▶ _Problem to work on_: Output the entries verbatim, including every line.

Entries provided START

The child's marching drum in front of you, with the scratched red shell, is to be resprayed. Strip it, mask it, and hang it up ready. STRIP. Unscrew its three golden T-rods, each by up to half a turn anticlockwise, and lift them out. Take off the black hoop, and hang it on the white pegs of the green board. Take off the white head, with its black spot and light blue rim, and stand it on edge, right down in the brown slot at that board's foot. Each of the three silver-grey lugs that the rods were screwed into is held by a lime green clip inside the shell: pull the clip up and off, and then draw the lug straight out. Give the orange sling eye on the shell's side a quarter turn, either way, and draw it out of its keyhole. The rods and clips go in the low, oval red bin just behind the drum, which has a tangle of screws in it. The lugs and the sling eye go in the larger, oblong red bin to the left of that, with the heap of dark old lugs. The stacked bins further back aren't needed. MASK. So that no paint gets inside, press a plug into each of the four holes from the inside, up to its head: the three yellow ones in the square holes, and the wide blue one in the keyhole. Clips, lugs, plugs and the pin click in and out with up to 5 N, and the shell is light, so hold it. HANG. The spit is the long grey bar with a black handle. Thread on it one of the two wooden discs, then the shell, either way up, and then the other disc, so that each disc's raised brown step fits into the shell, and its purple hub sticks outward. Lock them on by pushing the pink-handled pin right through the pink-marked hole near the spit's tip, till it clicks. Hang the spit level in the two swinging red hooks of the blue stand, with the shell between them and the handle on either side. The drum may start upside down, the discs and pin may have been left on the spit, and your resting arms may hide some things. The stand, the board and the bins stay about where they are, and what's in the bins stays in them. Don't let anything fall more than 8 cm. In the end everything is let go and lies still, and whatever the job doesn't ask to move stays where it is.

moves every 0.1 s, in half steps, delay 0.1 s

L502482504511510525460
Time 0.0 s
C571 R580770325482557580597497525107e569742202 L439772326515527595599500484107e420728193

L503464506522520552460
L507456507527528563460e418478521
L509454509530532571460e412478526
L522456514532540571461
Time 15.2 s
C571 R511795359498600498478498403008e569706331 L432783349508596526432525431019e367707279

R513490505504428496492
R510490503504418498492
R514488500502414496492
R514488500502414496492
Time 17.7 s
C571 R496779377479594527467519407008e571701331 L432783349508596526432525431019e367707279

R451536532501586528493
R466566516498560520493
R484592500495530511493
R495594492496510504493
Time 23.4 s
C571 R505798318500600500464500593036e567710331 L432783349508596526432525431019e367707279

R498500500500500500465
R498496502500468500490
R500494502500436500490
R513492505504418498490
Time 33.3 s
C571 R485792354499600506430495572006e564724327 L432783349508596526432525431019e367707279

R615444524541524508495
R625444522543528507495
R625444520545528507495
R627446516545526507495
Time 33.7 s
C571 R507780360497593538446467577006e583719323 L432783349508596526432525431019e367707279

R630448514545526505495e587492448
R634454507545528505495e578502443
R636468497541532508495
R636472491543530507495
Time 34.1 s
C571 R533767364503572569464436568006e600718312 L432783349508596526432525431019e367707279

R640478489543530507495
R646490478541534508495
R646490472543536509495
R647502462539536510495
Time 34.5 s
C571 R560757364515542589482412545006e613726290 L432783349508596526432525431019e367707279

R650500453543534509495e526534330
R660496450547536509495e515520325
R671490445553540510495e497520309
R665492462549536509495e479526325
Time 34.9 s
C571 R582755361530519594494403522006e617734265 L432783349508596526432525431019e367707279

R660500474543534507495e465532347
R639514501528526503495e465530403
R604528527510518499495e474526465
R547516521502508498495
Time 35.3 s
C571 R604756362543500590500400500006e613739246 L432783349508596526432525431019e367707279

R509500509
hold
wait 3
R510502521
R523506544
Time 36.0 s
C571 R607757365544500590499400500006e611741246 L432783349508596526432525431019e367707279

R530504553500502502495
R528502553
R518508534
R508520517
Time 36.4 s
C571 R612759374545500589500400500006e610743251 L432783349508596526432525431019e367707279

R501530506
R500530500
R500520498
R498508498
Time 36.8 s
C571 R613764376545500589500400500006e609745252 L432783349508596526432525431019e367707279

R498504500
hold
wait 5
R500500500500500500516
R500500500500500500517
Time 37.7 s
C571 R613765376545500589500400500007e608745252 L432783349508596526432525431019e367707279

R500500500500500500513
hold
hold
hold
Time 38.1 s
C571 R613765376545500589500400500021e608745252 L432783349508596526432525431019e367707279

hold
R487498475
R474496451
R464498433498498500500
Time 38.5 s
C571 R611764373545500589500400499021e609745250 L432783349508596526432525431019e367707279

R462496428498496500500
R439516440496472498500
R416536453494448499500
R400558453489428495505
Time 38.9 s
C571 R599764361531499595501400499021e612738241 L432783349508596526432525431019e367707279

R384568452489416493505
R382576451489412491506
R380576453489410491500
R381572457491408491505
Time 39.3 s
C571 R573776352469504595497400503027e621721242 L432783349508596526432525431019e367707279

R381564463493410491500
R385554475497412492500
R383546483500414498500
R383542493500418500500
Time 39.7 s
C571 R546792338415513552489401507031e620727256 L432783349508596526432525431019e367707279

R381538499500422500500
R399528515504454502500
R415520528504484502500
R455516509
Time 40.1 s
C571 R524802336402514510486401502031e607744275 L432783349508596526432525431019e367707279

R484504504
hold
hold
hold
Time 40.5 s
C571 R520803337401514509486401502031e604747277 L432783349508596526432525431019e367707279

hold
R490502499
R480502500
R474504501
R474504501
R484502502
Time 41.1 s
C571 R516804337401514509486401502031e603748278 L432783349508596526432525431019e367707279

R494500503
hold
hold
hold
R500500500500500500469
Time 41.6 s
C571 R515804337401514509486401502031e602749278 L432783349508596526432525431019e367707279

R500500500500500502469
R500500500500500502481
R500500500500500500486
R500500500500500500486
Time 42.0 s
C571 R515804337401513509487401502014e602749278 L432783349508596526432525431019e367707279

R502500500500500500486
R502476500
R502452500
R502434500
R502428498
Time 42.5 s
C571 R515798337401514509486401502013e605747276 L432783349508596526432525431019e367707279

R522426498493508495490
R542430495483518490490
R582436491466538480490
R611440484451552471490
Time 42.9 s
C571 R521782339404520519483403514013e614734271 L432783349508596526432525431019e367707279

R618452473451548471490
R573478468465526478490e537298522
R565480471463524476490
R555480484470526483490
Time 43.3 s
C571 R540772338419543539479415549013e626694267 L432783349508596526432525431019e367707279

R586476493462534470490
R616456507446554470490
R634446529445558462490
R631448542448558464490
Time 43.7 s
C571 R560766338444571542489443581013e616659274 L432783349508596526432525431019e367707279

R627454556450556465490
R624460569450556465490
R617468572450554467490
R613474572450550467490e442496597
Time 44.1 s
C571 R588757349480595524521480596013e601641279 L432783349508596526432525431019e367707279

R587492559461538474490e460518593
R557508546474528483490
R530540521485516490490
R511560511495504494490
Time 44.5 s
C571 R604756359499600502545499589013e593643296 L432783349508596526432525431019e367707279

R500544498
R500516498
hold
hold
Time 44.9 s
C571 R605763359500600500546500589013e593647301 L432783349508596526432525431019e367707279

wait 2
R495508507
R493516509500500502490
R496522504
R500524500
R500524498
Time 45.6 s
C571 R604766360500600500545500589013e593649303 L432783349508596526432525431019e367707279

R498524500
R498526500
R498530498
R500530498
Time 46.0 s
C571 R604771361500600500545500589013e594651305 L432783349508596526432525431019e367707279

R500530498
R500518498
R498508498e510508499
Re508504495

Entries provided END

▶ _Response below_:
The child's marching drum in front of you, with the scratched red shell, is to be resprayed. Strip it, mask it, and hang it up ready. STRIP. Unscrew its three golden T-rods, each by up to half a turn anticlockwise, and lift them out. Take off the black hoop, and hang it on the white pegs of the green board. Take off the white head, with its black spot and light blue rim, and stand it on edge, right down in the brown slot at that board's foot. Each of the three silver-grey lugs that the rods were screwed into is held by a lime green clip inside the shell: pull the clip up and off, and then draw the lug straight out. Give the orange sling eye on the shell's side a quarter turn, either way, and draw it out of its keyhole. The rods and clips go in the low, oval red bin just behind the drum, which has a tangle of screws in it. The lugs and the sling eye go in the larger, oblong red bin to the left of that, with the heap of dark old lugs. The stacked bins further back aren't needed. MASK. So that no paint gets inside, press a plug into each of the four holes from the inside, up to its head: the three yellow ones in the square holes, and the wide blue one in the keyhole. Clips, lugs, plugs and the pin click in and out with up to 5 N, and the shell is light, so hold it. HANG. The spit is the long grey bar with a black handle. Thread on it one of the two wooden discs, then the shell, either way up, and then the other disc, so that each disc's raised brown step fits into the shell, and its purple hub sticks outward. Lock them on by pushing the pink-handled pin right through the pink-marked hole near the spit's tip, till it clicks. Hang the spit level in the two swinging red hooks of the blue stand, with the shell between them and the handle on either side. The drum may start upside down, the discs and pin may have been left on the spit, and your resting arms may hide some things. The stand, the board and the bins stay about where they are, and what's in the bins stays in them. Don't let anything fall more than 8 cm. In the end everything is let go and lies still, and whatever the job doesn't ask to move stays where it is.

moves every 0.1 s, in half steps, delay 0.1 s

L502482504511510525460
Time 0.0 s
C571 R580770325482557580597497525107e569742202 L439772326515527595599500484107e420728193

L503464506522520552460
L507456507527528563460e418478521
L509454509530532571460e412478526
L522456514532540571461
Time 15.2 s
C571 R511795359498600498478498403008e569706331 L432783349508596526432525431019e367707279

R513490505504428496492
R510490503504418498492
R514488500502414496492
R514488500502414496492
Time 17.7 s
C571 R496779377479594527467519407008e571701331 L432783349508596526432525431019e367707279

R451536532501586528493
R466566516498560520493
R484592500495530511493
R495594492496510504493
Time 23.4 s
C571 R505798318500600500464500593036e567710331 L432783349508596526432525431019e367707279

R498500500500500500465
R498496502500468500490
R500494502500436500490
R513492505504418498490
Time 33.3 s
C571 R485792354499600506430495572006e564724327 L432783349508596526432525431019e367707279

R615444524541524508495
R625444522543528507495
R625444520545528507495
R627446516545526507495
Time 33.7 s
C571 R507780360497593538446467577006e583719323 L432783349508596526432525431019e367707279

R630448514545526505495e587492448
R634454507545528505495e578502443
R636468497541532508495
R636472491543530507495
Time 34.1 s
C571 R533767364503572569464436568006e600718312 L432783349508596526432525431019e367707279

R640478489543530507495
R646490478541534508495
R646490472543536509495
R647502462539536510495
Time 34.5 s
C571 R560757364515542589482412545006e613726290 L432783349508596526432525431019e367707279

R650500453543534509495e526534330
R660496450547536509495e515520325
R671490445553540510495e497520309
R665492462549536509495e479526325
Time 34.9 s
C571 R582755361530519594494403522006e617734265 L432783349508596526432525431019e367707279

R660500474543534507495e465532347
R639514501528526503495e465530403
R604528527510518499495e474526465
R547516521502508498495
Time 35.3 s
C571 R604756362543500590500400500006e613739246 L432783349508596526432525431019e367707279

R509500509
hold
wait 3
R510502521
R523506544
Time 36.0 s
C571 R607757365544500590499400500006e611741246 L432783349508596526432525431019e367707279

R530504553500502502495
R528502553
R518508534
R508520517
Time 36.4 s
C571 R612759374545500589500400500006e610743251 L432783349508596526432525431019e367707279

R501530506
R500530500
R500520498
R498508498
Time 36.8 s
C571 R613764376545500589500400500006e609745252 L432783349508596526432525431019e367707279

R498504500
hold
wait 5
R500500500500500500516
R500500500500500500517
Time 37.7 s
C571 R613765376545500589500400500007e608745252 L432783349508596526432525431019e367707279

R500500500500500500513
hold
hold
hold
Time 38.1 s
C571 R613765376545500589500400500021e608745252 L432783349508596526432525431019e367707279

hold
R487498475
R474496451
R464498433498498500500
Time 38.5 s
C571 R611764373545500589500400499021e609745250 L432783349508596526432525431019e367707279

R462496428498496500500
R439516440496472498500
R416536453494448499500
R400558453489428495505
Time 38.9 s
C571 R599764361531499595501400499021e612738241 L432783349508596526432525431019e367707279

R384568452489416493505
R382576451489412491506
R380576453489410491500
R381572457491408491505
Time 39.3 s
C571 R573776352469504595497400503027e621721242 L432783349508596526432525431019e367707279

R381564463493410491500
R385554475497412492500
R383546483500414498500
R383542493500418500500
Time 39.7 s
C571 R546792338415513552489401507031e620727256 L432783349508596526432525431019e367707279

R381538499500422500500
R399528515504454502500
R415520528504484502500
R455516509
Time 40.1 s
C571 R524802336402514510486401502031e607744275 L432783349508596526432525431019e367707279

R484504504
hold
hold
hold
Time 40.5 s
C571 R520803337401514509486401502031e604747277 L432783349508596526432525431019e367707279

hold
R490502499
R480502500
R474504501
R474504501
R484502502
Time 41.1 s
C571 R516804337401514509486401502031e603748278 L432783349508596526432525431019e367707279

R494500503
hold
hold
hold
R500500500500500500469
Time 41.6 s
C571 R515804337401514509486401502031e602749278 L432783349508596526432525431019e367707279

R500500500500500502469
R500500500500500502481
R500500500500500500486
R500500500500500500486
Time 42.0 s
C571 R515804337401513509487401502014e602749278 L432783349508596526432525431019e367707279

R502500500500500500486
R502476500
R502452500
R502434500
R502428498
Time 42.5 s
C571 R515798337401514509486401502013e605747276 L432783349508596526432525431019e367707279

R522426498493508495490
R542430495483518490490
R582436491466538480490
R611440484451552471490
Time 42.9 s
C571 R521782339404520519483403514013e614734271 L432783349508596526432525431019e367707279

R618452473451548471490
R573478468465526478490e537298522
R565480471463524476490
R555480484470526483490
Time 43.3 s
C571 R540772338419543539479415549013e626694267 L432783349508596526432525431019e367707279

R586476493462534470490
R616456507446554470490
R634446529445558462490
R631448542448558464490
Time 43.7 s
C571 R560766338444571542489443581013e616659274 L432783349508596526432525431019e367707279

R627454556450556465490
R624460569450556465490
R617468572450554467490
R613474572450550467490e442496597
Time 44.1 s
C571 R588757349480595524521480596013e601641279 L432783349508596526432525431019e367707279

R587492559461538474490e460518593
R557508546474528483490
R530540521485516490490
R511560511495504494490
Time 44.5 s
C571 R604756359499600502545499589013e593643296 L432783349508596526432525431019e367707279

R500544498
R500516498
hold
hold
Time 44.9 s
C571 R605763359500600500546500589013e593647301 L432783349508596526432525431019e367707279

wait 2
R495508507
R493516509500500502490
R496522504
R500524500
R500524498
Time 45.6 s
C571 R604766360500600500545500589013e593649303 L432783349508596526432525431019e367707279

R498524500
R498526500
R498530498
R500530498
Time 46.0 s
C571 R604771361500600500545500589013e594651305 L432783349508596526432525431019e367707279

R500530498
R500518498
R498508498e510508499
Re508504495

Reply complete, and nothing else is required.